CAMPAÑA NEGATIVA DE REVOCADORES
Del total de los encuestados que respondieron que votarían por revocar a Villarán, la mayoría explica que su decisión se debe a que la autoridad edilicia no ha solucionado el problema de la delincuencia. Este es otro dato que llamó la atención de los analistas.

Para Velit, detrás de esto están los promotores de la revocación, quienes durante la recolección de firmas vendieron la idea de que Villarán es responsable de sectores que no le competen únicamente, como la seguridad ciudadana. En ese sentido, atribuyó esos resultados al desconocimiento.

Relacionando este punto con el del respaldo mayoritario de las mujeres a la revocación, comentó que justamente la población de ese género vive más de cerca la inseguridad y se atemoriza con ese problema. “En las zonas más pobres de la ciudad, la delincuencia es cotidiana”, apuntó por su parte Enrique Bernales.

PUNTOS A MEJORAR
Los analistas coincidieron finalmente en que la alcaldesa Villarán y su gestión tienen un problema de comunicación que deben mejorar, sobre todo en cuanto a su calidad de entidad ejecutora.

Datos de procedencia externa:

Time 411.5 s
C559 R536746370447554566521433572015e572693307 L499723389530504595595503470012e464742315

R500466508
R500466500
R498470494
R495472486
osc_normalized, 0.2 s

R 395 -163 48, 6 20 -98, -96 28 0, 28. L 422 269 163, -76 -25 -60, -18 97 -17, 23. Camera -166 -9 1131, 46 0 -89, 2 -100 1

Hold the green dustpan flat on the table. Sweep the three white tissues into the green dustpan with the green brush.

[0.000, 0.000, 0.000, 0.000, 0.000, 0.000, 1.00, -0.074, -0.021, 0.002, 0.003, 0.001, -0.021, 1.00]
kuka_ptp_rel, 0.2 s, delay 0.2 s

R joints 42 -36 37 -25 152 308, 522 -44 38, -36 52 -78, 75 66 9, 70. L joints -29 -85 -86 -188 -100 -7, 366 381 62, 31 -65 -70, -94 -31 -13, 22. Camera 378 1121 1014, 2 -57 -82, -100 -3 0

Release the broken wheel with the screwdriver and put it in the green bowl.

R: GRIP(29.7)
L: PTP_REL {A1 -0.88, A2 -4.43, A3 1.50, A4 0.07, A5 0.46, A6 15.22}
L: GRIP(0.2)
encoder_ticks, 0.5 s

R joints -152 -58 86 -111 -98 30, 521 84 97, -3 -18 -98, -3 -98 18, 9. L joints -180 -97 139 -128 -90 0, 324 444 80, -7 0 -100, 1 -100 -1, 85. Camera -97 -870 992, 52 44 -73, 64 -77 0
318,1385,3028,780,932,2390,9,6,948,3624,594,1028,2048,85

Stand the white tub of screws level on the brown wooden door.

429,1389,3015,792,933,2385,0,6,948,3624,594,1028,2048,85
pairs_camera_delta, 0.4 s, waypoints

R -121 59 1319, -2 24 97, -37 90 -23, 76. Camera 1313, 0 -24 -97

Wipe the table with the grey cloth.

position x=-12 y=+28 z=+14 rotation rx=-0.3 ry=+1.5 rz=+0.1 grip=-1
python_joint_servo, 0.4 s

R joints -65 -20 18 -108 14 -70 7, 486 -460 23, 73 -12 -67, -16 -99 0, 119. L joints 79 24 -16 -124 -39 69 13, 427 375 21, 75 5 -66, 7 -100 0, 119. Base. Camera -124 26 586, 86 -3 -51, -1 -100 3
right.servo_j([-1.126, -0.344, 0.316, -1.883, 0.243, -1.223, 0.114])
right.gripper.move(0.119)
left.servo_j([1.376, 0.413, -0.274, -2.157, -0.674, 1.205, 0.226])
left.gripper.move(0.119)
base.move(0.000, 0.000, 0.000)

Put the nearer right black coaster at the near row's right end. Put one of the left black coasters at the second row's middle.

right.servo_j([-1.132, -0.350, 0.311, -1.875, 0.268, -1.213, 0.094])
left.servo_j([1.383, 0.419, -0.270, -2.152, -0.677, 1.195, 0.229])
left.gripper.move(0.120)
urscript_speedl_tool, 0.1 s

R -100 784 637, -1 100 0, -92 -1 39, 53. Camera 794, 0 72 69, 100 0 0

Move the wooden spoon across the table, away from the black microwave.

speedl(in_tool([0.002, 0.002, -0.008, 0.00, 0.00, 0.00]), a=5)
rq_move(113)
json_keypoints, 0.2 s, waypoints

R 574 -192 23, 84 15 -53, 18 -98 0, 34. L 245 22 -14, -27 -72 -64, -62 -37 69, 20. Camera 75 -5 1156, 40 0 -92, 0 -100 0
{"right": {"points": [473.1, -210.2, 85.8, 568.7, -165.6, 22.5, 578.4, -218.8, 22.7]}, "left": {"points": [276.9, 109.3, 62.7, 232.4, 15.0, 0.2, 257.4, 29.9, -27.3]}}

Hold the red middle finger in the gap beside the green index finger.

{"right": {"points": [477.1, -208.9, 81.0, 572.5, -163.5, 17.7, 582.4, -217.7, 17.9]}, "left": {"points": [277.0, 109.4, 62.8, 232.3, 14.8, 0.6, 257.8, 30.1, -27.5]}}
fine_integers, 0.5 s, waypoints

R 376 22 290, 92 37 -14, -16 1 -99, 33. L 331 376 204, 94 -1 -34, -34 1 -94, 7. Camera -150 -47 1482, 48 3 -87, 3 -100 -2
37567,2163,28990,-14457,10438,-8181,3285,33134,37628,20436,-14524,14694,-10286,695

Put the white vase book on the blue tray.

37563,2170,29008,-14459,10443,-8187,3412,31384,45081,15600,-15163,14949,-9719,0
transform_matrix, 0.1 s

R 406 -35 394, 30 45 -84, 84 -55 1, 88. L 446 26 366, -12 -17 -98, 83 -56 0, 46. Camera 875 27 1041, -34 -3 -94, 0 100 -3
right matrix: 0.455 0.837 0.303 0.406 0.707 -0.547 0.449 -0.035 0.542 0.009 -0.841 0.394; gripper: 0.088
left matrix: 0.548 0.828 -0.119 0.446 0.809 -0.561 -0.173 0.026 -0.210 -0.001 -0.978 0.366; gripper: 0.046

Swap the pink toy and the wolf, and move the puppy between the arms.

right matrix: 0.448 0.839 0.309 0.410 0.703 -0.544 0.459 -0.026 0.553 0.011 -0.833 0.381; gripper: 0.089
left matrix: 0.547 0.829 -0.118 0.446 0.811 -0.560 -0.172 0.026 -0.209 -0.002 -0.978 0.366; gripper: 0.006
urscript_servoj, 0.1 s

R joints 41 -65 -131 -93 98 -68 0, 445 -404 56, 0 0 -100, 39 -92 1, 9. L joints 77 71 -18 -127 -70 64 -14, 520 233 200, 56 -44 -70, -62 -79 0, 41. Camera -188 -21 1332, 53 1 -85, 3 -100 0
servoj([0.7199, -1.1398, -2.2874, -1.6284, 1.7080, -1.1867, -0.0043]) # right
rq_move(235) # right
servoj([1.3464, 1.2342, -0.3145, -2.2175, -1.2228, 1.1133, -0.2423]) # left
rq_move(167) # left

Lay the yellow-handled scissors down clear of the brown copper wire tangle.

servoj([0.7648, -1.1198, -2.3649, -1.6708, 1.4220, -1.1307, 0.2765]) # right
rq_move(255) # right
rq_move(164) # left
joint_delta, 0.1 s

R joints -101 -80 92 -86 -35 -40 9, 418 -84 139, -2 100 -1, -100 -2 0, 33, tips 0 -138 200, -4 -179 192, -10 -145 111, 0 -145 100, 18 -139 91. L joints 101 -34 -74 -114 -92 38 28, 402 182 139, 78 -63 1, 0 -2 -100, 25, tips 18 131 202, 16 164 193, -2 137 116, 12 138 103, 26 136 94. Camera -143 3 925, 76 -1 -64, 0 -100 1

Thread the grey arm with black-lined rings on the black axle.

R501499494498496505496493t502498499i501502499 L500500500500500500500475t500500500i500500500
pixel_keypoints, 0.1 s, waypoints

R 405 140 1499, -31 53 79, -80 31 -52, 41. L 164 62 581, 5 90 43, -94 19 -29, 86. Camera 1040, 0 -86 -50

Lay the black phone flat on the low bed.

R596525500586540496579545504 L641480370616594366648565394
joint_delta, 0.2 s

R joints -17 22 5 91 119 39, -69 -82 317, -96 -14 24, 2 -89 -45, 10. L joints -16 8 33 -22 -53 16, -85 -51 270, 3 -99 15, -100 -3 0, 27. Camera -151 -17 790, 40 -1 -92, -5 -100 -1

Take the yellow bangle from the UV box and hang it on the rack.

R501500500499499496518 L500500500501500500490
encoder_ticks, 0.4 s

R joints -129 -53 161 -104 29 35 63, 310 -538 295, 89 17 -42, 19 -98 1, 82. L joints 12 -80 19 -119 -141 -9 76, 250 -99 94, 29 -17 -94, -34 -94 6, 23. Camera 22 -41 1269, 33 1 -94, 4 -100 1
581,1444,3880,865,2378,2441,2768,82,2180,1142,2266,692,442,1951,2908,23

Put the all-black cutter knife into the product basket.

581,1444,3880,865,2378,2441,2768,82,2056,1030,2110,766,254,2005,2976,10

A consideración de Bernales, la comunicación tiene que ser “más pedagógica” en mostrar la importancia de las obras que se están haciendo y los beneficios que traerían.

Finalmente, para Velit hay otro problema en el que es necesario fijarse. “El entorno que ella tiene no camina en el ritmo que ella camina. No están integrados en torno a los principios que alienta la política de Susana. Los colaboradores que tiene no son precisamente colaboradores muy eficientes que se identifican con el trabajo que ella hace”, concluyó.